The cost per amp hr is interesting. A 100 amp hr group 31 Battleborn will have about 90 usable amp hours. It takes 2 - 125 amp hour group 31 Lifeline AGMs to give similar usable amp hours if they are discharged to 40%. The retail price for the 2 Lifelines would be about $1800 or $500 more than the Battleborn. My shore power charger can cope with the lithium but I would need to protect the alternator so the price becomes about the same after the alternator protection is purchased, however I have access to the Lifeline batteries at a discount and 2 will run me about $1160 so about $400 less than one Battleborn with alternator protection. The numbers get more interesting because the charge cycles for the Battleborn using 90 amp hrs will be about 1000 to 1200. For the lifeline discharging to 40% will give about 500 to 750 cycles. It gets more complicated because I won’t always discharge either battery that deeply. Assume I deeply discharge the batteries 50 times a year (deep discharge almost every day on 8 weeks of cruising) that works out to about 10 years for the LIfeline and over 20 years for the Battleborn. I decided to go with another set of LIfelines in part because they are immediately available and it is a straight switch to install the new ones.

Mark Powers
La Reina 26C
Vancouver, B.C.

Mark; (and others)

Thank you all for the informative emails, and Mark for the latest email and the phone call earlier in the week.

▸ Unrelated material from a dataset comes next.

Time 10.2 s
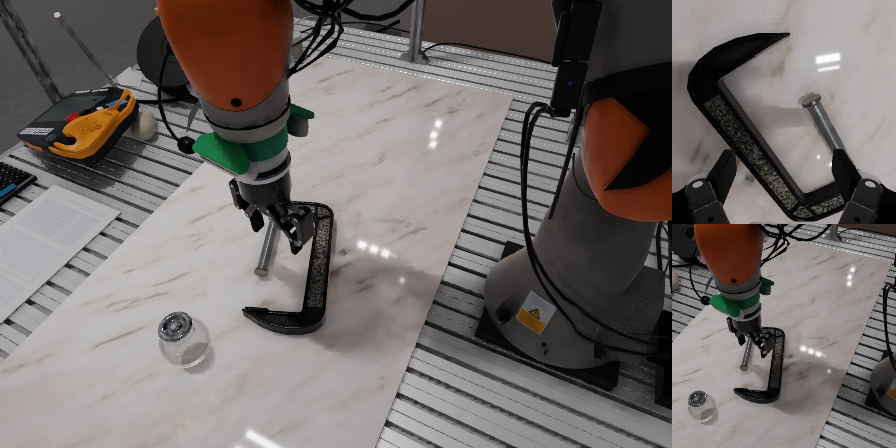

Like anything, the more you dive into a topic, the more there is to learn. It makes life both interesting and frustrating at the same time.

Currently, I’ve got two Series 24 wet cells that I’ll pry the covers off and check the levels. They are floating at 12.64v to 12.66v; as they are relatively light they are here at home and do get the odd charge (Ernie, I know…). They seem to be doing well once stable at the 12.64-12.66 level. The previous owners did not overnight at anchor, mainly day-sailing, so crossing fingers.

I do understand electricity fairly well, it’s the battery technology that I’m very weak at. I’ve got an older copy of the ABYC electrical section, and it makes for easy and enjoyable reading. Yeah, I know, I’m a geek; nothing finer than skimming through a mint copy of “Transistors - Theory and Circuitry (K. J. Dean 1964)” to put one to sleep. :wink:

Still hoping for a call saying Cat’s Whiskers is ready for dipping her toes; hope it comes sooner than later.

JohnS. NS26 046, Kingston ON.

Batteries that are “light” are start batteries. Even the 6 v golf cart batteries weigh north of 60 lbs…

I have had excellent service from Trojan and Interstate. Costco sell excellent golf cart batteries as well.